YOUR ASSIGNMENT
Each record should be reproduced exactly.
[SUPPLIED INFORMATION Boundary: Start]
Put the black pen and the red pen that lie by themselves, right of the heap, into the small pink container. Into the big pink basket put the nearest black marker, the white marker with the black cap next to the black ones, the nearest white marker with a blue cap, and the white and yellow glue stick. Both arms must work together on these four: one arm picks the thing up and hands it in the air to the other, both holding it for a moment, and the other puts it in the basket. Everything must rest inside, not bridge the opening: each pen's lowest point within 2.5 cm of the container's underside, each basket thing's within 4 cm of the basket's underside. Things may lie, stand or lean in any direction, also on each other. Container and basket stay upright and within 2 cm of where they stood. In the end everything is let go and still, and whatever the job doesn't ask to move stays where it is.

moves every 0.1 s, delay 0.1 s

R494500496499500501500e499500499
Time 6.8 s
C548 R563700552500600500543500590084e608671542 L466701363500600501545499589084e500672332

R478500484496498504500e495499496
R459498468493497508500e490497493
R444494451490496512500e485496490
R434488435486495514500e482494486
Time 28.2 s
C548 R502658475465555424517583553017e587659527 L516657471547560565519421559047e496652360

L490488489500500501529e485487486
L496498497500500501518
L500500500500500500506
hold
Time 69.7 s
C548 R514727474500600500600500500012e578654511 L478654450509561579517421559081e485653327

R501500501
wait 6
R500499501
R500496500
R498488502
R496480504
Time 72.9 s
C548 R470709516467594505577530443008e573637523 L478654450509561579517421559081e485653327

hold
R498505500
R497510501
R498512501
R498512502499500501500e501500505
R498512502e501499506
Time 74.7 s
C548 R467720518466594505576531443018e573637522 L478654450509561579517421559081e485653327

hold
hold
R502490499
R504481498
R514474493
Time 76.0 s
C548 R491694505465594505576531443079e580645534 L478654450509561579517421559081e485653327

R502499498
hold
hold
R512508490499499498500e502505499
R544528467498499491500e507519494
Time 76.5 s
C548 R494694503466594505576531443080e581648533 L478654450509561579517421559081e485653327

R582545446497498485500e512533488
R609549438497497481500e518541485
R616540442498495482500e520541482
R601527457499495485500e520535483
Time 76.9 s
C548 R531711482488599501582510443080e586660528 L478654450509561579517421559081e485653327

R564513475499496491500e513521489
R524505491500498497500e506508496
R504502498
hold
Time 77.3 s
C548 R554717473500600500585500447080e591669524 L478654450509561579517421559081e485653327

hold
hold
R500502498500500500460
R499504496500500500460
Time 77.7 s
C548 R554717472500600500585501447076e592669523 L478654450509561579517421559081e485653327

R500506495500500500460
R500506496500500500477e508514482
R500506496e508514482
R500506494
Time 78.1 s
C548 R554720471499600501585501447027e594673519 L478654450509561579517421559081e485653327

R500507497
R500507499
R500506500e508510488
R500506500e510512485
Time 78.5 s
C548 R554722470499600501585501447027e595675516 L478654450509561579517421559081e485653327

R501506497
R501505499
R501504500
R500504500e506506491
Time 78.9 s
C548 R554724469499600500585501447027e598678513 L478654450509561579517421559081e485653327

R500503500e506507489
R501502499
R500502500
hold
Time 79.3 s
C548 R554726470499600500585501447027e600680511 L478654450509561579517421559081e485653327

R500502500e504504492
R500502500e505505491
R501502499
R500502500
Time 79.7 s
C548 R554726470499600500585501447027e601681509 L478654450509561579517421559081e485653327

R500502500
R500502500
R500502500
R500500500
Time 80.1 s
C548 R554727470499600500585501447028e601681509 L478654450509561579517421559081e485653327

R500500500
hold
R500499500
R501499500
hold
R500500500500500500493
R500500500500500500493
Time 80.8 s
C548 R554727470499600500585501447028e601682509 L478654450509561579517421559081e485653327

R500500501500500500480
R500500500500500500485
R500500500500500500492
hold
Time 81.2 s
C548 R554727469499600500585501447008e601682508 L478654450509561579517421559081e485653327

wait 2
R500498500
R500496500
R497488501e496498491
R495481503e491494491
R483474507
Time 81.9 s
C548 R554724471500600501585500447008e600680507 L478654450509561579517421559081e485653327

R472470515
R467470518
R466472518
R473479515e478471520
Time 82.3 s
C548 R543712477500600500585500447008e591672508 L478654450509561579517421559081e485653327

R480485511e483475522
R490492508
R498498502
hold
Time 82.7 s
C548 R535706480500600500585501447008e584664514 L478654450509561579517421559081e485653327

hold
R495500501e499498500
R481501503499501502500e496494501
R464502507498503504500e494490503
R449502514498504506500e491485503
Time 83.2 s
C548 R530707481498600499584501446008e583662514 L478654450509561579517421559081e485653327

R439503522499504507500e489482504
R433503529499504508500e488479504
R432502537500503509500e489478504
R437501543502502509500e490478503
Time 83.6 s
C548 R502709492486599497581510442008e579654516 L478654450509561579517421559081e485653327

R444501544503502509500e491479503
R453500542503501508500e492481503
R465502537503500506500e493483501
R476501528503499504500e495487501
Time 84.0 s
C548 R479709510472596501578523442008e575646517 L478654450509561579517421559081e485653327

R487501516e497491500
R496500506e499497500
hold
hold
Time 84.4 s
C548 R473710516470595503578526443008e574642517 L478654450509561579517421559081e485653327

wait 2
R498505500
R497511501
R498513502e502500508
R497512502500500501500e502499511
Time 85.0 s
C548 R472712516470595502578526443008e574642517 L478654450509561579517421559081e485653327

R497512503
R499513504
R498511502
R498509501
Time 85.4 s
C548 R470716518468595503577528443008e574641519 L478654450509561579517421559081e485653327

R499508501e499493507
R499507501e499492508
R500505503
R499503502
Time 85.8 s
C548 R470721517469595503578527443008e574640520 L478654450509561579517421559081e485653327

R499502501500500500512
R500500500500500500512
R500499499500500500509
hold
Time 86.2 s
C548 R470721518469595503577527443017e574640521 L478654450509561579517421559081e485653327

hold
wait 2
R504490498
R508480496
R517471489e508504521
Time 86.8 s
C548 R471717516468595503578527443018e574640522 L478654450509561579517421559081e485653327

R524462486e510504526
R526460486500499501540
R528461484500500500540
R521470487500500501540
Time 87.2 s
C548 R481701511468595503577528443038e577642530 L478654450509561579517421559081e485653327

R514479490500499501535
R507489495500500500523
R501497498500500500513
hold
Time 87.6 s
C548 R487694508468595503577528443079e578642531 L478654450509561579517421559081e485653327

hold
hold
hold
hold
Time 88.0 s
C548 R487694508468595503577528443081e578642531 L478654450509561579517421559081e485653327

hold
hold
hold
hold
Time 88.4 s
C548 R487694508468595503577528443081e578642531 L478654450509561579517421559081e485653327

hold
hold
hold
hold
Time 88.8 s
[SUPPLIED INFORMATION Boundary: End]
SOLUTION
Put the black pen and the red pen that lie by themselves, right of the heap, into the small pink container. Into the big pink basket put the nearest black marker, the white marker with the black cap next to the black ones, the nearest white marker with a blue cap, and the white and yellow glue stick. Both arms must work together on these four: one arm picks the thing up and hands it in the air to the other, both holding it for a moment, and the other puts it in the basket. Everything must rest inside, not bridge the opening: each pen's lowest point within 2.5 cm of the container's underside, each basket thing's within 4 cm of the basket's underside. Things may lie, stand or lean in any direction, also on each other. Container and basket stay upright and within 2 cm of where they stood. In the end everything is let go and still, and whatever the job doesn't ask to move stays where it is.

moves every 0.1 s, delay 0.1 s

R494500496499500501500e499500499
Time 6.8 s
C548 R563700552500600500543500590084e608671542 L466701363500600501545499589084e500672332

R478500484496498504500e495499496
R459498468493497508500e490497493
R444494451490496512500e485496490
R434488435486495514500e482494486
Time 28.2 s
C548 R502658475465555424517583553017e587659527 L516657471547560565519421559047e496652360

L490488489500500501529e485487486
L496498497500500501518
L500500500500500500506
hold
Time 69.7 s
C548 R514727474500600500600500500012e578654511 L478654450509561579517421559081e485653327

R501500501
wait 6
R500499501
R500496500
R498488502
R496480504
Time 72.9 s
C548 R470709516467594505577530443008e573637523 L478654450509561579517421559081e485653327

hold
R498505500
R497510501
R498512501
R498512502499500501500e501500505
R498512502e501499506
Time 74.7 s
C548 R467720518466594505576531443018e573637522 L478654450509561579517421559081e485653327

hold
hold
R502490499
R504481498
R514474493
Time 76.0 s
C548 R491694505465594505576531443079e580645534 L478654450509561579517421559081e485653327

R502499498
hold
hold
R512508490499499498500e502505499
R544528467498499491500e507519494
Time 76.5 s
C548 R494694503466594505576531443080e581648533 L478654450509561579517421559081e485653327

R582545446497498485500e512533488
R609549438497497481500e518541485
R616540442498495482500e520541482
R601527457499495485500e520535483
Time 76.9 s
C548 R531711482488599501582510443080e586660528 L478654450509561579517421559081e485653327

R564513475499496491500e513521489
R524505491500498497500e506508496
R504502498
hold
Time 77.3 s
C548 R554717473500600500585500447080e591669524 L478654450509561579517421559081e485653327

hold
hold
R500502498500500500460
R499504496500500500460
Time 77.7 s
C548 R554717472500600500585501447076e592669523 L478654450509561579517421559081e485653327

R500506495500500500460
R500506496500500500477e508514482
R500506496e508514482
R500506494
Time 78.1 s
C548 R554720471499600501585501447027e594673519 L478654450509561579517421559081e485653327

R500507497
R500507499
R500506500e508510488
R500506500e510512485
Time 78.5 s
C548 R554722470499600501585501447027e595675516 L478654450509561579517421559081e485653327

R501506497
R501505499
R501504500
R500504500e506506491
Time 78.9 s
C548 R554724469499600500585501447027e598678513 L478654450509561579517421559081e485653327

R500503500e506507489
R501502499
R500502500
hold
Time 79.3 s
C548 R554726470499600500585501447027e600680511 L478654450509561579517421559081e485653327

R500502500e504504492
R500502500e505505491
R501502499
R500502500
Time 79.7 s
C548 R554726470499600500585501447027e601681509 L478654450509561579517421559081e485653327

R500502500
R500502500
R500502500
R500500500
Time 80.1 s
C548 R554727470499600500585501447028e601681509 L478654450509561579517421559081e485653327

R500500500
hold
R500499500
R501499500
hold
R500500500500500500493
R500500500500500500493
Time 80.8 s
C548 R554727470499600500585501447028e601682509 L478654450509561579517421559081e485653327

R500500501500500500480
R500500500500500500485
R500500500500500500492
hold
Time 81.2 s
C548 R554727469499600500585501447008e601682508 L478654450509561579517421559081e485653327

wait 2
R500498500
R500496500
R497488501e496498491
R495481503e491494491
R483474507
Time 81.9 s
C548 R554724471500600501585500447008e600680507 L478654450509561579517421559081e485653327

R472470515
R467470518
R466472518
R473479515e478471520
Time 82.3 s
C548 R543712477500600500585500447008e591672508 L478654450509561579517421559081e485653327

R480485511e483475522
R490492508
R498498502
hold
Time 82.7 s
C548 R535706480500600500585501447008e584664514 L478654450509561579517421559081e485653327

hold
R495500501e499498500
R481501503499501502500e496494501
R464502507498503504500e494490503
R449502514498504506500e491485503
Time 83.2 s
C548 R530707481498600499584501446008e583662514 L478654450509561579517421559081e485653327

R439503522499504507500e489482504
R433503529499504508500e488479504
R432502537500503509500e489478504
R437501543502502509500e490478503
Time 83.6 s
C548 R502709492486599497581510442008e579654516 L478654450509561579517421559081e485653327

R444501544503502509500e491479503
R453500542503501508500e492481503
R465502537503500506500e493483501
R476501528503499504500e495487501
Time 84.0 s
C548 R479709510472596501578523442008e575646517 L478654450509561579517421559081e485653327

R487501516e497491500
R496500506e499497500
hold
hold
Time 84.4 s
C548 R473710516470595503578526443008e574642517 L478654450509561579517421559081e485653327

wait 2
R498505500
R497511501
R498513502e502500508
R497512502500500501500e502499511
Time 85.0 s
C548 R472712516470595502578526443008e574642517 L478654450509561579517421559081e485653327

R497512503
R499513504
R498511502
R498509501
Time 85.4 s
C548 R470716518468595503577528443008e574641519 L478654450509561579517421559081e485653327

R499508501e499493507
R499507501e499492508
R500505503
R499503502
Time 85.8 s
C548 R470721517469595503578527443008e574640520 L478654450509561579517421559081e485653327

R499502501500500500512
R500500500500500500512
R500499499500500500509
hold
Time 86.2 s
C548 R470721518469595503577527443017e574640521 L478654450509561579517421559081e485653327

hold
wait 2
R504490498
R508480496
R517471489e508504521
Time 86.8 s
C548 R471717516468595503578527443018e574640522 L478654450509561579517421559081e485653327

R524462486e510504526
R526460486500499501540
R528461484500500500540
R521470487500500501540
Time 87.2 s
C548 R481701511468595503577528443038e577642530 L478654450509561579517421559081e485653327

R514479490500499501535
R507489495500500500523
R501497498500500500513
hold
Time 87.6 s
C548 R487694508468595503577528443079e578642531 L478654450509561579517421559081e485653327

hold
hold
hold
hold
Time 88.0 s
C548 R487694508468595503577528443081e578642531 L478654450509561579517421559081e485653327

hold
hold
hold
hold
Time 88.4 s
C548 R487694508468595503577528443081e578642531 L478654450509561579517421559081e485653327

hold
hold
hold
hold
Time 88.8 s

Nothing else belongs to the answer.